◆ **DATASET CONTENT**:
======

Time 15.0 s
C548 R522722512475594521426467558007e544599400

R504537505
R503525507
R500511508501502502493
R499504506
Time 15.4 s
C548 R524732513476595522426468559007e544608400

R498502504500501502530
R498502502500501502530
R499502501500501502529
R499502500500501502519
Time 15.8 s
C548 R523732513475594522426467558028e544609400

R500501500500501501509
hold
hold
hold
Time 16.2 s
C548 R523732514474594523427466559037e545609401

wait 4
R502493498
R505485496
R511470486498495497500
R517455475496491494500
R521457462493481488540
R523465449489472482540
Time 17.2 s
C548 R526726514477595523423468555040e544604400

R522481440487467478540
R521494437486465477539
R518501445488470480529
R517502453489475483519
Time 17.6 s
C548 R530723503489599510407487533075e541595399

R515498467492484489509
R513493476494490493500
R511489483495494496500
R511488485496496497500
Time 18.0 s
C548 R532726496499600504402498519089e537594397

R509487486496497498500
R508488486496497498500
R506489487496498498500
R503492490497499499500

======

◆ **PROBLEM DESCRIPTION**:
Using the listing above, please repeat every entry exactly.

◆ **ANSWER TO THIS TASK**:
Time 15.0 s
C548 R522722512475594521426467558007e544599400

R504537505
R503525507
R500511508501502502493
R499504506
Time 15.4 s
C548 R524732513476595522426468559007e544608400

R498502504500501502530
R498502502500501502530
R499502501500501502529
R499502500500501502519
Time 15.8 s
C548 R523732513475594522426467558028e544609400

R500501500500501501509
hold
hold
hold
Time 16.2 s
C548 R523732514474594523427466559037e545609401

wait 4
R502493498
R505485496
R511470486498495497500
R517455475496491494500
R521457462493481488540
R523465449489472482540
Time 17.2 s
C548 R526726514477595523423468555040e544604400

R522481440487467478540
R521494437486465477539
R518501445488470480529
R517502453489475483519
Time 17.6 s
C548 R530723503489599510407487533075e541595399

R515498467492484489509
R513493476494490493500
R511489483495494496500
R511488485496496497500
Time 18.0 s
C548 R532726496499600504402498519089e537594397

R509487486496497498500
R508488486496497498500
R506489487496498498500
R503492490497499499500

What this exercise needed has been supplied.